African trade ministers agreed Tuesday to support the package at the on-going World Trade Organisation’s ninth Ministerial Conference (MC9), taking place in Bali, Indonesia, in the interest of the developing economies and the global economy at large.
 
 
There are three main items in the package – trade facilitation (to streamline customs procedures and minimise unnecessary border delays, delivering jobs and opportunities in times of unemployment and slow growth); agriculture (which Nigeria and other African countries are really interested in); and development, which applies mainly to Least Developed Countries (LDCs).
 
 
A statement said the ministers agreed, during a meeting of the Economic Community of West African States and a working dinner co-organised by Nigeria, that there should be convergence in Bali after the Doha talks, which have been on for about 12 years.
 
 
The Minister of Industry Trade and Investment, Mr.

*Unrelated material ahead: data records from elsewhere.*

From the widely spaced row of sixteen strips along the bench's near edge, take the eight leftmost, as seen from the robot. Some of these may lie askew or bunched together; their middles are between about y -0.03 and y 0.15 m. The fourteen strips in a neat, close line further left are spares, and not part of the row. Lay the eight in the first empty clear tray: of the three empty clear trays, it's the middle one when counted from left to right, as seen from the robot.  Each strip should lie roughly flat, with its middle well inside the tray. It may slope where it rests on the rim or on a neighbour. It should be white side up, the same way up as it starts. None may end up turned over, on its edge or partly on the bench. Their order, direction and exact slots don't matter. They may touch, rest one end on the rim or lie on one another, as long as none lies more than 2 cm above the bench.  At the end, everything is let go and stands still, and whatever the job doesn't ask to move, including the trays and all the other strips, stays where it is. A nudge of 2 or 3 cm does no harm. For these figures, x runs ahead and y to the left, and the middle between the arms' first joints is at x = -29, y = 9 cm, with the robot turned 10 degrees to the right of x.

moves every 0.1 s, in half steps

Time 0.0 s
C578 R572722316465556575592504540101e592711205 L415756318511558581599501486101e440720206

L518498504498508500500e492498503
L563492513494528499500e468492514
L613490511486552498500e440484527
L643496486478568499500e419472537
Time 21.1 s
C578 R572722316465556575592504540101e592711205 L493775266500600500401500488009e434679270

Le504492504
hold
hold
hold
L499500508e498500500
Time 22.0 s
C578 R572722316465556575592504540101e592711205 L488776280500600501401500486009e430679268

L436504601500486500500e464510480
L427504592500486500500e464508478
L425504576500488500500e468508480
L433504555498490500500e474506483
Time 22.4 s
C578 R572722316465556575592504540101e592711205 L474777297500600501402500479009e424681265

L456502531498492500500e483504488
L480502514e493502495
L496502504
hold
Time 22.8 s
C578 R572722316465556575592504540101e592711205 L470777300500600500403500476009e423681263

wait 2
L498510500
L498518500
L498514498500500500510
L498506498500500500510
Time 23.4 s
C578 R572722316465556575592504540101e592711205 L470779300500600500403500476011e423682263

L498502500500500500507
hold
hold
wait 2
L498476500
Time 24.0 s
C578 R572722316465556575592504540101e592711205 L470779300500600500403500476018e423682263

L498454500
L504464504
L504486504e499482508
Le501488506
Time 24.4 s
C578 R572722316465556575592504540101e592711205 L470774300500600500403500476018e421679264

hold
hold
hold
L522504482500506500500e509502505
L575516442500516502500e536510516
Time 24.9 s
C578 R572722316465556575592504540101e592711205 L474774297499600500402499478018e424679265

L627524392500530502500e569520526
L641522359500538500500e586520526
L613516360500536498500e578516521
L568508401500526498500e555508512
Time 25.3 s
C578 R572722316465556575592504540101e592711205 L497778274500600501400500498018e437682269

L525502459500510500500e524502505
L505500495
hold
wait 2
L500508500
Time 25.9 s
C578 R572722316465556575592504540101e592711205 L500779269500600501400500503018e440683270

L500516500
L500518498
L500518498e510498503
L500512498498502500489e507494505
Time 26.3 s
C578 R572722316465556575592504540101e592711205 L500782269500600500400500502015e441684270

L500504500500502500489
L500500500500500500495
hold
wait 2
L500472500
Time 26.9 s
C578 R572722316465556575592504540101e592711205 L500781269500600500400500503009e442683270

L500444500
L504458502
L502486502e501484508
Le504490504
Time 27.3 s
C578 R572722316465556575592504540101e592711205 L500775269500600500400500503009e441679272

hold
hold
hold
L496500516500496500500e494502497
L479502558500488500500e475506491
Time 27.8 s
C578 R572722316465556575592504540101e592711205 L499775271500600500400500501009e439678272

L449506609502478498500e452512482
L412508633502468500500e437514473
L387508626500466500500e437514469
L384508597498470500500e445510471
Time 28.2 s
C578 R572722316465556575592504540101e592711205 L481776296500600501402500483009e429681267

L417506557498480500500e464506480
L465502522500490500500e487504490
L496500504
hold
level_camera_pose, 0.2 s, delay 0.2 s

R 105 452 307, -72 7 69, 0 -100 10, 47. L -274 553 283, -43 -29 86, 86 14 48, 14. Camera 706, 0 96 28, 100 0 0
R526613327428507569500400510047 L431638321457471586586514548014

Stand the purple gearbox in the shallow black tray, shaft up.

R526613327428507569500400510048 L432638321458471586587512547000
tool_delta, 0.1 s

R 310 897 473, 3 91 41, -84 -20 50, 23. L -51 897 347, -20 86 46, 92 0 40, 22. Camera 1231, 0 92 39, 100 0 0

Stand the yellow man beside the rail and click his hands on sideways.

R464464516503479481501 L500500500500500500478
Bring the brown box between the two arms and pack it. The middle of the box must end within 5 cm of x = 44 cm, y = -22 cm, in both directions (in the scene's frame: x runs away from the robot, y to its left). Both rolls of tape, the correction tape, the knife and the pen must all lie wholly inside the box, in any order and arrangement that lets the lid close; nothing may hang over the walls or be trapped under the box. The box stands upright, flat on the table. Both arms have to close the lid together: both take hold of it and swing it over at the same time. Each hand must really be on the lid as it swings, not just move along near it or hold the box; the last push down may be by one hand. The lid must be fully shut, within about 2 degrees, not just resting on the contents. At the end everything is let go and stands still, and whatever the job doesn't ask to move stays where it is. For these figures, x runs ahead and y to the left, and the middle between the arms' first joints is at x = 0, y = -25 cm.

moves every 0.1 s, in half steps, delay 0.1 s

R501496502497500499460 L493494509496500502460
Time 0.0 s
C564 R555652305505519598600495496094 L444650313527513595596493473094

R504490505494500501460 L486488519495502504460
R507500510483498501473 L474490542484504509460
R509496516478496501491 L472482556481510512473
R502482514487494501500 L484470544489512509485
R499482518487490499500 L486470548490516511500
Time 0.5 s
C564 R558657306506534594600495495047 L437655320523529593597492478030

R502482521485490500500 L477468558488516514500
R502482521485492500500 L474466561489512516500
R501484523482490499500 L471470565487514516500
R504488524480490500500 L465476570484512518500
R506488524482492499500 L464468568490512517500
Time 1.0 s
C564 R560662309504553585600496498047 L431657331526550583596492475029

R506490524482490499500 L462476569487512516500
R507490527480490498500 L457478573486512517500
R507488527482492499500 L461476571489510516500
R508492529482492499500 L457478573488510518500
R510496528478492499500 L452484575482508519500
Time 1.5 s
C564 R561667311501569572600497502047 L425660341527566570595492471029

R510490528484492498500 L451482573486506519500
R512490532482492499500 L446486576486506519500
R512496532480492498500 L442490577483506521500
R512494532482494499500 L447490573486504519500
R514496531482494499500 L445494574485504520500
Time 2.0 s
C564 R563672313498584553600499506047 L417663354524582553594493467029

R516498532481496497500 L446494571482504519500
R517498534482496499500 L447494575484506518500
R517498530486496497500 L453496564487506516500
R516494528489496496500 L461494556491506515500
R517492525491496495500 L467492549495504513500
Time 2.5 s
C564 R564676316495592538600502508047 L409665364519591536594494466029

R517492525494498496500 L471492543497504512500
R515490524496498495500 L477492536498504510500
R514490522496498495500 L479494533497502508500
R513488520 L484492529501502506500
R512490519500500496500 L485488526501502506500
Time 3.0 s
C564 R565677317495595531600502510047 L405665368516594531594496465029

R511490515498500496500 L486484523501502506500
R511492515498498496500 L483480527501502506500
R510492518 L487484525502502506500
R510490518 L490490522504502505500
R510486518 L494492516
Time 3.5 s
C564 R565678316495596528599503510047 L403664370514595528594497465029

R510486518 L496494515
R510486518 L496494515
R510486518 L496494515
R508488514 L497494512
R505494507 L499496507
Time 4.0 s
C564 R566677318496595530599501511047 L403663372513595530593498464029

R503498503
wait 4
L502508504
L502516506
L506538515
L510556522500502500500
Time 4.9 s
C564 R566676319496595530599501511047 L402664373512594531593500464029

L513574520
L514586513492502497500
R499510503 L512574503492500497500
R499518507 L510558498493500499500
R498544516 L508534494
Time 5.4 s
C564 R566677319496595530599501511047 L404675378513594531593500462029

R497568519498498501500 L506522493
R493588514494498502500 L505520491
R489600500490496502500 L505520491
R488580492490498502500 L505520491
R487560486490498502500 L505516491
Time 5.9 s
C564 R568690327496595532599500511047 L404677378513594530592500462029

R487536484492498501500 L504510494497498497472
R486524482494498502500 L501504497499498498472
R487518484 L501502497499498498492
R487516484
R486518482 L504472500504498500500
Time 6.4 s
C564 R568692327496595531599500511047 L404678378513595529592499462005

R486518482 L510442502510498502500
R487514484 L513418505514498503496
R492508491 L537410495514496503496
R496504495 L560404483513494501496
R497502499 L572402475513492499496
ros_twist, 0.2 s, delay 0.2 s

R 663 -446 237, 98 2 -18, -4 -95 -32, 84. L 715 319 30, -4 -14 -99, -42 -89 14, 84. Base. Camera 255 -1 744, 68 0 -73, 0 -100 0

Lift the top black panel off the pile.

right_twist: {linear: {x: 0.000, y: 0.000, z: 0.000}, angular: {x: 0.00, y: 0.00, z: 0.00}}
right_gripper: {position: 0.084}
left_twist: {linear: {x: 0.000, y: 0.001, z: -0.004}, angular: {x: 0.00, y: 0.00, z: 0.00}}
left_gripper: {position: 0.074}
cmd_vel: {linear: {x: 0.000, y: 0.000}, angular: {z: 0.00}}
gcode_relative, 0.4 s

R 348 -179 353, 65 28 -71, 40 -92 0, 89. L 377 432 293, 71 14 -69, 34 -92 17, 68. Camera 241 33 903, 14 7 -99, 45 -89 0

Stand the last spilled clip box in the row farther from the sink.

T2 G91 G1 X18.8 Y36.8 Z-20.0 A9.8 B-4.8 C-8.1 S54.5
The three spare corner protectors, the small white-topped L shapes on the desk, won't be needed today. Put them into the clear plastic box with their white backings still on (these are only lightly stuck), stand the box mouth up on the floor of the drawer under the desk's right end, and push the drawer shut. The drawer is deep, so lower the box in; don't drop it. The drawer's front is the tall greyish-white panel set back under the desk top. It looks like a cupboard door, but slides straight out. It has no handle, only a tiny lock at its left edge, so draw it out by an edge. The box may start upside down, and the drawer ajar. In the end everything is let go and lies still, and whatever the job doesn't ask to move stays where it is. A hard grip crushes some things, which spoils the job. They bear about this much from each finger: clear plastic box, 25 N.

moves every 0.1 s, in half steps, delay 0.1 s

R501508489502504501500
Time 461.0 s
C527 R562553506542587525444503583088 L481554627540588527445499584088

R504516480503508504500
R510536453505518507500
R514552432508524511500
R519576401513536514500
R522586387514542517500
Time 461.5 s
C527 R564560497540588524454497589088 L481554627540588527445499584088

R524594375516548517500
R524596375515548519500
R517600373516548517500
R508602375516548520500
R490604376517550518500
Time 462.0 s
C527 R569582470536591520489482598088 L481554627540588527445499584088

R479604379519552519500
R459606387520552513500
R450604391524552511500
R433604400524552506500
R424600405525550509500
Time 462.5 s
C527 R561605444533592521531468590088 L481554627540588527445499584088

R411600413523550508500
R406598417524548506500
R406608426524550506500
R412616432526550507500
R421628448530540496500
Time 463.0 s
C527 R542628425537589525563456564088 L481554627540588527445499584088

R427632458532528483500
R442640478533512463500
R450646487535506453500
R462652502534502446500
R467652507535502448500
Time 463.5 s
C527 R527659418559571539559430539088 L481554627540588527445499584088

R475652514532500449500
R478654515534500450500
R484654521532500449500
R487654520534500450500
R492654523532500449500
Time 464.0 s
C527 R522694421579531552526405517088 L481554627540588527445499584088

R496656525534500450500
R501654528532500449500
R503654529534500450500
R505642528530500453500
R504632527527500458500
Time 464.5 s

Olusegun Aganga, who spoke with journalists after the dinner, said the consensus among African countries, “bearing in mind that no one gets everything he wants in a package and that people have to compromise, is that Nigeria and other African countries have agreed to support the package as presented in Bali and work towards a deal in the next few days.”
 
 
Aganga said: “At the last ministerial meeting in Geneva. Which I chaired (MC8), one of the conclusions was that the WTO should identify some of the elements of Doha where there was very little disagreement and which would be beneficial to members with a view to delivering a package around those areas. Those areas were areas to do with trade facilitation, which is beneficial to everyone.
 
 
“The second is agriculture, which Nigeria and most African countries are interested in, bearing in mind that agriculture accounts roughly for about 40 per cent of our Gross Domestic Product and employs close to 70 per cent of our population. Under agriculture, the focus is on general services, stockholding for food security purposes and export competition, among others.”
 
 
The minister added: “Under stockholding, some countries heavily subsidise staple foods just to make sure that when prices are high, they are available for poor people in their countries. Where there is surplus production, they can buy them at a particular price, stock hold them and then release them when it becomes necessary. WTO and its members are not opposed to that, but they are more interested in making sure that when such happens, there are mechanisms in place to ensure that the subsidised foods do not get into the global multilateral trading system. They are also looking at the duration etc.
 
 
“The third arm of the package is on development, and this applies mainly to the LDCs. Generally, however, the LDCs are happy with the package. If you look at trade facilitation, for instance, if it goes through and is well implemented, it is worth about $1.3trillion to the global economy per year and that means jobs, it means opportunities. Part of the principle is that if you spend $1 on trade facilitation; you get about $1,500 worth of benefits to the economy.”
 
 
He said the Nigerian delegation would take the package back to Nigeria if all the 159-member countries could reach a consensus in the next few days.
 
Aganga said, in terms of trade facilitation, the benefit would be a reduction in the cost and time of doing business, noting that it would also result in a reduction in the cost and time of exporting or importing products.
“I must say that whether we have a deal or not, I think it is still a good document for us to work on and we intend to implement all the relevant bits because it is still our responsibility to reduce the cost and time of doing business,” he said.